W.F.O. é a acentuação máxima do ataque dos baixos. Nunca antes uma banda de heavy metal deixou um baixo tão alto (eu sei que esse tipo de frase sempre gera piadinhas) num trabalho de estúdio, a ponto de haver gente que jura que o que ocorreu foi um desastre, uma má produção do disco. Considere apenas uma coisa: não tem como esse efeito não ter sido intencional. Escute e concorde comigo. O baixo é a maior estrela do disco, e é com certeza um exemplo do que chamam na gringa de acquired taste, talvez o caso mais claro na discografia do OK. W.F.O. encerra esta que é a fase mais experimental da banda, depois da rotação ao Black Sabbath de I Hear, e parece mais um Under The Influence, só que com o mesmo peso e “me(n)talidade” (fugindo um pouco do NWOBHM) do Horrorscope.

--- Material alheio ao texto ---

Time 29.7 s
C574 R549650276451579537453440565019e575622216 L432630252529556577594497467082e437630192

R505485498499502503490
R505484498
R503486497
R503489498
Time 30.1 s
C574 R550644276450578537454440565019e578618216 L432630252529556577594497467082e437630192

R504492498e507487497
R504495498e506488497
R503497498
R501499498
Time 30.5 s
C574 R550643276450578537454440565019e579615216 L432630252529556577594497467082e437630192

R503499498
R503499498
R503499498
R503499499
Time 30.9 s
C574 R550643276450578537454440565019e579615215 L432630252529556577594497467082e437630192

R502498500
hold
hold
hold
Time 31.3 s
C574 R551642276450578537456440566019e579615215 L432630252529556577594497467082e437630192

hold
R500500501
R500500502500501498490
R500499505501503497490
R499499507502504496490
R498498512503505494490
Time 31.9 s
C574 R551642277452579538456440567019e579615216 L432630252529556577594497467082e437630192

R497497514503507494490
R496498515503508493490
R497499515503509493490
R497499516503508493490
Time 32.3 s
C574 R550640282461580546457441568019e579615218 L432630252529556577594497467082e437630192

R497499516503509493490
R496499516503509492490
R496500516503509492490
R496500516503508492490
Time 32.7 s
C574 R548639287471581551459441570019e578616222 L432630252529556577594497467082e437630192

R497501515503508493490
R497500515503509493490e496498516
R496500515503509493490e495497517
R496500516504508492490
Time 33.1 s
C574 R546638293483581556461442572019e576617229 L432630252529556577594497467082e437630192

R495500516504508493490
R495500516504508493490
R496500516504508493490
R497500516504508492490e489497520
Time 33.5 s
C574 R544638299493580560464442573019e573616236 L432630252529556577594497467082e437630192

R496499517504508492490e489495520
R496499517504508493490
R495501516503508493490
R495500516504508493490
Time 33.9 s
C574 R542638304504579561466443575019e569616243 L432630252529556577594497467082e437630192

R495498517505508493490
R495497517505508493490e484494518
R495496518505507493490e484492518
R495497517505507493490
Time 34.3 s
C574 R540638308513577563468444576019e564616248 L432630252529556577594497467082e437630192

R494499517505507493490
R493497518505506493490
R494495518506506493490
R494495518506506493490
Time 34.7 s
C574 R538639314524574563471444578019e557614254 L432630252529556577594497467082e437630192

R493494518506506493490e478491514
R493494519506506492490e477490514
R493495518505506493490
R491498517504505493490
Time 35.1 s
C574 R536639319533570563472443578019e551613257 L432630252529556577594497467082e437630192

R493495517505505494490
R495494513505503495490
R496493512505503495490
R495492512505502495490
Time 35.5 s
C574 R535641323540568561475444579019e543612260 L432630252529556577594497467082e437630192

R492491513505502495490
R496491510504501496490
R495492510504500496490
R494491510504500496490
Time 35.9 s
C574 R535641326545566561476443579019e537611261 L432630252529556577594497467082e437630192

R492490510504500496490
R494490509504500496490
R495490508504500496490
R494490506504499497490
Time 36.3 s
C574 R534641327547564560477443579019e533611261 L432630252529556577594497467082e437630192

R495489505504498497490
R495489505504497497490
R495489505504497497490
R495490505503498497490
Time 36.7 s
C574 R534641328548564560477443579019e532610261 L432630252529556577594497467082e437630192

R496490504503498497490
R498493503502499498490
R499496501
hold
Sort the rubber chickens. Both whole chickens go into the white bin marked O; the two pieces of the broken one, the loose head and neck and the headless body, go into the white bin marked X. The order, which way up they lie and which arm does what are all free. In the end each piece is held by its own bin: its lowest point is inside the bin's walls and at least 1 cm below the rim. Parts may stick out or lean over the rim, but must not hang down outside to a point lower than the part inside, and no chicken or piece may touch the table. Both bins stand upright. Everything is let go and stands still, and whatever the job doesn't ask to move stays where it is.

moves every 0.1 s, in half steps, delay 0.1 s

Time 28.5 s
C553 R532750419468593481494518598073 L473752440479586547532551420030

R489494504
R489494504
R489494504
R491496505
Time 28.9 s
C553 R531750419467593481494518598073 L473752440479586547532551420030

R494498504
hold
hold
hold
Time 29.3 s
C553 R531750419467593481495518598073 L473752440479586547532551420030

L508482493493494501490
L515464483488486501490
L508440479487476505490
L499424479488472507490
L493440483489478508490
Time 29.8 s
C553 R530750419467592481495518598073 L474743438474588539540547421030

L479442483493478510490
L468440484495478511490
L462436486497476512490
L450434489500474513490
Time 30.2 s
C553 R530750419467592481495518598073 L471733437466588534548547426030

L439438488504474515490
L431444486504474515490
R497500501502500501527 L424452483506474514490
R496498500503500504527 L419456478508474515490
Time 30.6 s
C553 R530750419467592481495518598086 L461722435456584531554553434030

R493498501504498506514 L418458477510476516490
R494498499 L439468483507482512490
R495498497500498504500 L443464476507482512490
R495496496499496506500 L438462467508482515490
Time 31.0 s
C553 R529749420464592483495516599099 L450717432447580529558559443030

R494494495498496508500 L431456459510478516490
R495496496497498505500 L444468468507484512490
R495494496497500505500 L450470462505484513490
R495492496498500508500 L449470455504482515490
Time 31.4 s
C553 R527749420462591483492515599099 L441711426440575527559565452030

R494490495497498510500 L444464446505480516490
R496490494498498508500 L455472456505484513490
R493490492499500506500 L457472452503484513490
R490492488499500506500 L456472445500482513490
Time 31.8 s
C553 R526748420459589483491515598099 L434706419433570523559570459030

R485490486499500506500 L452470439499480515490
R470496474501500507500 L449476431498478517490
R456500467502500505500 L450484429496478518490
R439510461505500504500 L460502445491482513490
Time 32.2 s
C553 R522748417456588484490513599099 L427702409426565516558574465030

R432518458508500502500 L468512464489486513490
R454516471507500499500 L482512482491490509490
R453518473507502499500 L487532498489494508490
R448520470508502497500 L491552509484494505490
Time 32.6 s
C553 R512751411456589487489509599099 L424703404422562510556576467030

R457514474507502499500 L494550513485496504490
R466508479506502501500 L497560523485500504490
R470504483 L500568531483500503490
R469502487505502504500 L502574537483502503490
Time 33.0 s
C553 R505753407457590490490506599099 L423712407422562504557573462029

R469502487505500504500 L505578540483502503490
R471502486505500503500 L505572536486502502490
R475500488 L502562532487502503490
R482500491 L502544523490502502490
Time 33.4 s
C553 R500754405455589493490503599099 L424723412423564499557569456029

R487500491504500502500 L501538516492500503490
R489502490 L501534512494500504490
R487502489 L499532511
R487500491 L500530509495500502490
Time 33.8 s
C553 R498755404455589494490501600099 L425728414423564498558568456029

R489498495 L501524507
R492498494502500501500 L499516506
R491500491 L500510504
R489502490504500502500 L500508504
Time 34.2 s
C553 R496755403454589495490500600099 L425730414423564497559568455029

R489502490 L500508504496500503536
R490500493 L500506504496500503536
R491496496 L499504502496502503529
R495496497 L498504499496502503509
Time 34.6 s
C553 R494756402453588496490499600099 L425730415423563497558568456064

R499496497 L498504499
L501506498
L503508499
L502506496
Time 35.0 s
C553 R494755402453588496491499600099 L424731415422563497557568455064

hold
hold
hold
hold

Em 1996 Killing Kind trouxe novidades na forma de um som sem dúvida mais pesado, mais dependente do groove e menos do metal clássico do Sabbath ou de pinceladas hard rock e derivações do punk. E de novo eu destaco: dependente do subgênero groove, porém com o thrash puxando a carroça. A banda encontrou uma espécie de terreno em que se consolidaria, lançando depois novas variantes e interpretações possíveis de uma mesma estética – mas não digo que o grupo estacionou, atolou ou se confinou neste terreno. É bom mudar; e é bom manter uma identidade. Embora nenhum disco do Overkill pareça ser de outra banda, faz sentido dizer que mudar em excesso a cada novo lançamento também não é um bom caminho, seja para atingir o potencial artístico, seja para simplesmente vender e lucrar. Por alguma felicidade do destino, o Overkill achou o seu jeito anos 90/2000 de fazer metal no Killing Kind, e com o protótipo em mãos só foi afiando a faca e aperfeiçoando o bagulho até o big bang de 2010. From The Underground and Below, Necroshine, Bloodletting, Killbox 13, ReliXIV e Immortalis nada têm de genéricos. Se passo rapidamente por eles, é só por questões de tamanho do texto! Não me deixam mentir canções-grude como Thunderhead, uma das poucas composições clássicas dos anos 90 diante das quais um marmanjo não sentiria vergonha ao cabecear em público. Faço referência ao nü metal, em ascensão meteórica no período 95-2000, talvez até um pouco além: mesmo quando uma banda ou outra tinha uma música boa, os headbangers, murchados, encolhiam os ombros, fingindo não curtir, a não ser em sigilo. Overkill tem um tipo de metal dinâmico tradicional o suficiente para não ser considerado nü metal e, por isso, é uma audição confortável para ouvintes velhos e ortodoxos. Velhos ou… envelhecidos, seria melhor dizer. E, ao mesmo tempo, o Overkill era um dos poucos bastiões do thrash ainda NO thrash capazes de competir com “o som da moda”, de Slipknot, System of a Down e congêneres, justamente por ser um metal mesclando tantas influências e composto de forma tão sem-amarras e inteligente.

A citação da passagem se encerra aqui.